1. Has peptide sequence search, which allow researcher to searching given peptide sequence against sequences of all peptides available in CancerPPD
2. Simple search, provides basic facility to retrieve data from the database. It allows users to perform keyword search on any field of the database
3. Complex query, facilitate users who wish to perform complex search to extract the desired information from CancerPPD
Type VII : PLANT DATABASE
identified database : Plaza 3.0 (http://bioinformatics.psb.ugent.be/plaza/versions/plaza_v3_dicots/a)
Description
Designed to make comparative genomics data for plants available through a user-friendly web interface.

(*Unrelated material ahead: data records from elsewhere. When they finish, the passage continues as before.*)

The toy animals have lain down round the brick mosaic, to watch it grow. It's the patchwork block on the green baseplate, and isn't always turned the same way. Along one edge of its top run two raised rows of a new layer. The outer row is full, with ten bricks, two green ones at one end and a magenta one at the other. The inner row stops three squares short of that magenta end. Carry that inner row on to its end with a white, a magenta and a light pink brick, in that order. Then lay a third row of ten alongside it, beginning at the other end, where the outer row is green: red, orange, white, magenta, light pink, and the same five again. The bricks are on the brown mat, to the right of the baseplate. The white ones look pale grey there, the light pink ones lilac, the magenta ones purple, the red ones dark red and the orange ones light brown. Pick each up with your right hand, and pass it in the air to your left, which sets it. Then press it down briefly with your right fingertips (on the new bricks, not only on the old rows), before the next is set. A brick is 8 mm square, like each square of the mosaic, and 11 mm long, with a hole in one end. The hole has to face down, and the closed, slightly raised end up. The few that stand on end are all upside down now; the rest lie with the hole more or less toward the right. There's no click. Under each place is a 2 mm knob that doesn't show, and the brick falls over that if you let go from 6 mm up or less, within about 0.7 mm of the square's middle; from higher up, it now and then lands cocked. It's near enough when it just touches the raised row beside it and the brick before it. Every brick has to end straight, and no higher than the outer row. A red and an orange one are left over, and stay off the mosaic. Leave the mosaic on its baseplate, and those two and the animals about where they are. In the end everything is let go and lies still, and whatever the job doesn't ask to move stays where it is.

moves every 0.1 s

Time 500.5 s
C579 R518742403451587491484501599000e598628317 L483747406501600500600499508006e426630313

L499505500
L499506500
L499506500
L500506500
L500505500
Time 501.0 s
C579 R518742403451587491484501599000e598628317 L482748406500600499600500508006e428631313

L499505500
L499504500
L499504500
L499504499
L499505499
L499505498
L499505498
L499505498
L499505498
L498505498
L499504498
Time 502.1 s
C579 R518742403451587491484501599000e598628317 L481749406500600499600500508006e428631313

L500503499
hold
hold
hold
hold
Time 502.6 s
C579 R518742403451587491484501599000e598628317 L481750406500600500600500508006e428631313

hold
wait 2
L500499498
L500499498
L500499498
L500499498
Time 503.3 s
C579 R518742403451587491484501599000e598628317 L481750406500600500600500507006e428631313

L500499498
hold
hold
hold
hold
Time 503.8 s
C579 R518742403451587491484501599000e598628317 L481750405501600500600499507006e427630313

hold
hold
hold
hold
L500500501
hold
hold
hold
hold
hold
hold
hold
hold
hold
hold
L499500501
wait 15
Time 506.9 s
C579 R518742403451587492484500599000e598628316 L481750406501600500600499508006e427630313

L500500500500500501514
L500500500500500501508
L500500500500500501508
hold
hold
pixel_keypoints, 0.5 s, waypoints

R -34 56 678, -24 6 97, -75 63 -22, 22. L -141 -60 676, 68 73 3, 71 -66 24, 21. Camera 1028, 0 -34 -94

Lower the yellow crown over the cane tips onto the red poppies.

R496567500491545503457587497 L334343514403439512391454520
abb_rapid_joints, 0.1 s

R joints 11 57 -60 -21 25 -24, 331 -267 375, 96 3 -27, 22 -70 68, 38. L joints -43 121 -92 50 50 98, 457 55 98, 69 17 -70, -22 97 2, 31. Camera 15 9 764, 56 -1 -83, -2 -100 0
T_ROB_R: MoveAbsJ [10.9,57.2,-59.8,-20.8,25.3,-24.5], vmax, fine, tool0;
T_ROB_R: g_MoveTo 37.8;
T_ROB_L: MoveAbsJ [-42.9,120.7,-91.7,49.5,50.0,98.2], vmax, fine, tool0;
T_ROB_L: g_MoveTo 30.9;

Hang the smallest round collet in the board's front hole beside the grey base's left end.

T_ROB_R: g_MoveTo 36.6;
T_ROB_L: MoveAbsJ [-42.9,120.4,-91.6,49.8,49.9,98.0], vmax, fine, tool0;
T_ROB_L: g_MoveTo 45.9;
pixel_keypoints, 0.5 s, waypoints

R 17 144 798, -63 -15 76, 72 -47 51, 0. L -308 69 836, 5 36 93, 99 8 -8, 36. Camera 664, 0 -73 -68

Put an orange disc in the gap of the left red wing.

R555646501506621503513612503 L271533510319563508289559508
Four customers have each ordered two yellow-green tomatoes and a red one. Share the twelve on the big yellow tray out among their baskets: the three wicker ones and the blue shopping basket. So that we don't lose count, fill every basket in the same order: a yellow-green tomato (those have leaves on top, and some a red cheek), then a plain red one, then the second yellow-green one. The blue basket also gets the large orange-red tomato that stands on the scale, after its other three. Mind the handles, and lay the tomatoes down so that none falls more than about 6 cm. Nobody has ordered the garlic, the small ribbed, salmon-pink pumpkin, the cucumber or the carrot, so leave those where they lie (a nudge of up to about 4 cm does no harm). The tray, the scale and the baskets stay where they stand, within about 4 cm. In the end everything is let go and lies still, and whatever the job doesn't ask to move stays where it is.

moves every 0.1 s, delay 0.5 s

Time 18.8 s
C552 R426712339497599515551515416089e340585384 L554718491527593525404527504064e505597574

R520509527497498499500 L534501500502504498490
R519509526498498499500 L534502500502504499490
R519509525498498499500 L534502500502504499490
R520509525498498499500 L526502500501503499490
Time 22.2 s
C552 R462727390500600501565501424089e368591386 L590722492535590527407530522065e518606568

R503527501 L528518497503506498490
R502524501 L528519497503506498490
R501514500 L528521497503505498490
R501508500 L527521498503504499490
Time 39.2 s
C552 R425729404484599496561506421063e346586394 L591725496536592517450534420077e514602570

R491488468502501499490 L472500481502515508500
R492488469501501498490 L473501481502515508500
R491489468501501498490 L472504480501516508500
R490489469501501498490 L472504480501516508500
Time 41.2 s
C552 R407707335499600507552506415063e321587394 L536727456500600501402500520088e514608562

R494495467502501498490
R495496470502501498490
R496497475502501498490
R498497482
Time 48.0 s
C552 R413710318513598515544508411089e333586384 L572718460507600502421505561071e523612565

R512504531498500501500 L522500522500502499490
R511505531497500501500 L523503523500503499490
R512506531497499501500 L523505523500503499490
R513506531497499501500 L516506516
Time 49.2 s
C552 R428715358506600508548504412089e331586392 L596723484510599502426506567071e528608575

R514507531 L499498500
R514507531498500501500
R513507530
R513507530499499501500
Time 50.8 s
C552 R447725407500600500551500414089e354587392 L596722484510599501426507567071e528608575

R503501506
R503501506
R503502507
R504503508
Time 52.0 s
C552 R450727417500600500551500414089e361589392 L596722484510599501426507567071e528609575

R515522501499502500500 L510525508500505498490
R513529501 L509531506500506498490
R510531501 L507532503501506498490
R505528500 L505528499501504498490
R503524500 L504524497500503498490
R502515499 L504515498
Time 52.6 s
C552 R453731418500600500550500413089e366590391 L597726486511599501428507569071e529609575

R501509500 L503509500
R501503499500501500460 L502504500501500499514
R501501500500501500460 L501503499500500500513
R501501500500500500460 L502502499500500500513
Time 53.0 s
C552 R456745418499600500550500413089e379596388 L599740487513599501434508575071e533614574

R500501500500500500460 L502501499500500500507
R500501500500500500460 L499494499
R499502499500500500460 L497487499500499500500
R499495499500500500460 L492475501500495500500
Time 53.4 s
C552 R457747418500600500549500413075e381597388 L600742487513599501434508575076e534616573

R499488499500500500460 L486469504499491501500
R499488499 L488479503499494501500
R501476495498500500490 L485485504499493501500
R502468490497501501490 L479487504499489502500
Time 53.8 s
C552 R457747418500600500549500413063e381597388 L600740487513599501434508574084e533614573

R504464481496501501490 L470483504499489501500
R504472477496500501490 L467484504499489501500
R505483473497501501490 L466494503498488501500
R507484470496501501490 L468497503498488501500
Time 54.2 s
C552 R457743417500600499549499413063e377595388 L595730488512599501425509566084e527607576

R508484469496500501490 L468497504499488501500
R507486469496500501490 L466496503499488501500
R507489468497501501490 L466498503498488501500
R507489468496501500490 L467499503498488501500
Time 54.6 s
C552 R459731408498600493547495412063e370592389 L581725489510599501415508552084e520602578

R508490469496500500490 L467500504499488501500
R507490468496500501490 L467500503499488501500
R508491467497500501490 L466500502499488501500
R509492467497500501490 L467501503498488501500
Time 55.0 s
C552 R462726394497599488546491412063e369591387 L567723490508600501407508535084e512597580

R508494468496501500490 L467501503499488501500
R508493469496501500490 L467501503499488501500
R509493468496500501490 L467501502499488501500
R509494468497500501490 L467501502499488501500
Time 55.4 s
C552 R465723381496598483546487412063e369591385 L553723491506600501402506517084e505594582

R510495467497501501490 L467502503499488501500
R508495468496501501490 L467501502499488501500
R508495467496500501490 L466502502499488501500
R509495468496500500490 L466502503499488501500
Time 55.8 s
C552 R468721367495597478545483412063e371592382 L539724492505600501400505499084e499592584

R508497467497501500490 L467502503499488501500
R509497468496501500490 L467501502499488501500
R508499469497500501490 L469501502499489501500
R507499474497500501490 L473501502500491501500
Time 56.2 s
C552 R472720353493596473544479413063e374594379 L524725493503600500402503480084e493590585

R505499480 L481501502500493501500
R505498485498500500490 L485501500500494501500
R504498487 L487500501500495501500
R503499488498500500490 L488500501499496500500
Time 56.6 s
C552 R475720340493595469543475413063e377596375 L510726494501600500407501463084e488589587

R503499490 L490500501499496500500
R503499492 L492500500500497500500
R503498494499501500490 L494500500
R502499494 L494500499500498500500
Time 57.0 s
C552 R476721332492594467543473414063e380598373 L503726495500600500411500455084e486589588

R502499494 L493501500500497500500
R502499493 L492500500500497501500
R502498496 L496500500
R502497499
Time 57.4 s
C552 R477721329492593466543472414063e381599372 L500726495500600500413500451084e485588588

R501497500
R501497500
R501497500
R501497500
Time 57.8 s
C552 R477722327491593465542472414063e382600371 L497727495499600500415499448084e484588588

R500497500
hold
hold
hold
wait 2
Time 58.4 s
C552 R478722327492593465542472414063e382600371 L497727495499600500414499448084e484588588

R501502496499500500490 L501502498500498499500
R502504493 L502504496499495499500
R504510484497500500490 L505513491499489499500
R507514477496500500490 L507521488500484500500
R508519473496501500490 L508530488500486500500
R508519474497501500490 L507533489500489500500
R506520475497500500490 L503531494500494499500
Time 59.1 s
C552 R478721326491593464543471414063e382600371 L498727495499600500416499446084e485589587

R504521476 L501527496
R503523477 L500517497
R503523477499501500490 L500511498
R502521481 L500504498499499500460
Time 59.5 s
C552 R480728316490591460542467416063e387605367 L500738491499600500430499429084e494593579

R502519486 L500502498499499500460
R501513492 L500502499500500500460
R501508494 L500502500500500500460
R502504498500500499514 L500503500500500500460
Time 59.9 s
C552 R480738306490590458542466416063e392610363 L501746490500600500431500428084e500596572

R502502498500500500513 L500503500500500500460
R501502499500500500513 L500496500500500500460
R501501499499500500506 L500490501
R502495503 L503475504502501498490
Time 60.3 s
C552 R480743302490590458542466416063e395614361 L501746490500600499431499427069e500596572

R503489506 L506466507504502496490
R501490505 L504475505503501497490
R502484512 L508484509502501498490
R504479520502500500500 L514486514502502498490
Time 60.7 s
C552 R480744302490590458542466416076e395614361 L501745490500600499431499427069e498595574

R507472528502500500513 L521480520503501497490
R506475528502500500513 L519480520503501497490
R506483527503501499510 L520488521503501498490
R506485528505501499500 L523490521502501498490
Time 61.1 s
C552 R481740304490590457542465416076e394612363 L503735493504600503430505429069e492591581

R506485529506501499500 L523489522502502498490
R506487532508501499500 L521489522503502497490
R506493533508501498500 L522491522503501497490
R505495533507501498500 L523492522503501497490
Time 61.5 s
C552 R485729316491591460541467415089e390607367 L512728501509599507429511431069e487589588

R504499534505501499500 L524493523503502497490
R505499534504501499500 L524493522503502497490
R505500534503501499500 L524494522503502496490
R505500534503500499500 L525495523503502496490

Structural and functional annotation, gene families, protein domains, phylogenetic trees and detailed information about genome organization can easily be queried and visualized.
Why it is useful
Pepsin are part of the cleavage process. Pepsin also cleaves nonheme iron which is found in plant foods such as cereals, fruits and vegetables from a protein to facilitate absorption.
Type VIII : Other Databases
Identified database- HAMAP ( High-Quality Automated and Manual Annotation of Proteins) (http://hamap.expasy.org)
Description- This database provides automatic classification and annotation of protein sequences. It also allows precise annotation of individual functional variants within large homologous protein families.
Why it is useful- This database provides:
Determination of family membership of protein sequence
Determination of annotation rule
Annotating protein and gene names
Describe protein function including catalytic activity and etc.